Source: Pixabay
Blockchain startup Cubist has publicly launched a new “wallet-as-a-service” (WaaS) product, seeking to tackle the wallet management challenges behind making account keys both readily available and secure.
The CubeSigner WaaS “lets users request signatures through revocable signing sessions instead of giving direct access to raw keys,” according to Cubist’s press release. The release went on to state that the key manager “keeps keys both constantly safe and instantly available, even in the presence of insider threats and breaches.”
The announcement also confirms that CubeSigner is in production as a key manager for Ethereum validators, expanding its accessibility to teams working on diverse applications such as wallets, consumer loyalty programs, games, trading and custody platforms, and more, across almost any chain.

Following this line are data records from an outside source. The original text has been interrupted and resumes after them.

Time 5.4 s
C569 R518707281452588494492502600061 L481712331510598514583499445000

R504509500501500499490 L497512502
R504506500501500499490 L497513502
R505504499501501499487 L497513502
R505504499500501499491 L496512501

CubeSigner currently supports Secp256k1, Ed25519, BLS, and Stark curve signing, and Cubist says its product can be readily extended to support new signature schemes.
The project’s website highlights CubeSigner’s “hot wallet speed” in addition to its “cold wallet security”, and already includes companies such as Ankr, Ava Labs and Everstake as part of its clientele.

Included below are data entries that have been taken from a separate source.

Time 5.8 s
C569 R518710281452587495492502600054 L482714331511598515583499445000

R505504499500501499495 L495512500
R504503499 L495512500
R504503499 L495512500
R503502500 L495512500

“We built CubeSigner so that no one has to choose between fast, safe, and easy to use,” said Riad Wahby, Co-Founder and CEO of Cubist in the release. “As a result of the Cubist team’s decades of academic and industry work securing production systems, CubeSigner protects keys with best-in-class security. With its flexible social login, built-in minting services, powerful key recovery, and broad chain support, CubeSigner represents a quantum leap for the Web3 ecosystem.”
After working with customers across several verticals, CubeSigner’s functions have evolved to support a large range of custody setups.
Customers can offload risk by including a qualified custodian or trustee, making self-custody easy for organizations. Users can also use CubeSigner to create Web2-like wallets, where end users control their own keys, use CubeSigner’s primitives for social login, seedless account recovery, and more.
Lastly, any application can establish per-key usage guidelines – such as mandating two-factor authorization for significant transactions – and each CubeSigner deployment includes real-time monitoring for potential session breaches, suspicious behavior, and signing requests that breach usage policies.
In March, Cubist, co-founded by computer science professors at Carnegie Mellon University and University of California San Diego, raised $7 million in a seed round led by Polychain Capital with participation from venture capital and strategic investors including dao5, Amplify Partners, Polygon, Blizzard and Axelar.
The company’s first product, a non-custodial Web3 private key manager, was released shortly after in April. In a press release, the company said the key manager was designed to “help infrastructure engineering teams secure and programmatically manage their private key.”
Cubist’s non-custodial key manager allows validator operators to lock their keys in secure hardware and use short-lived revocable privileges—instead of the keys themselves—for automated transaction signing and validation message processes.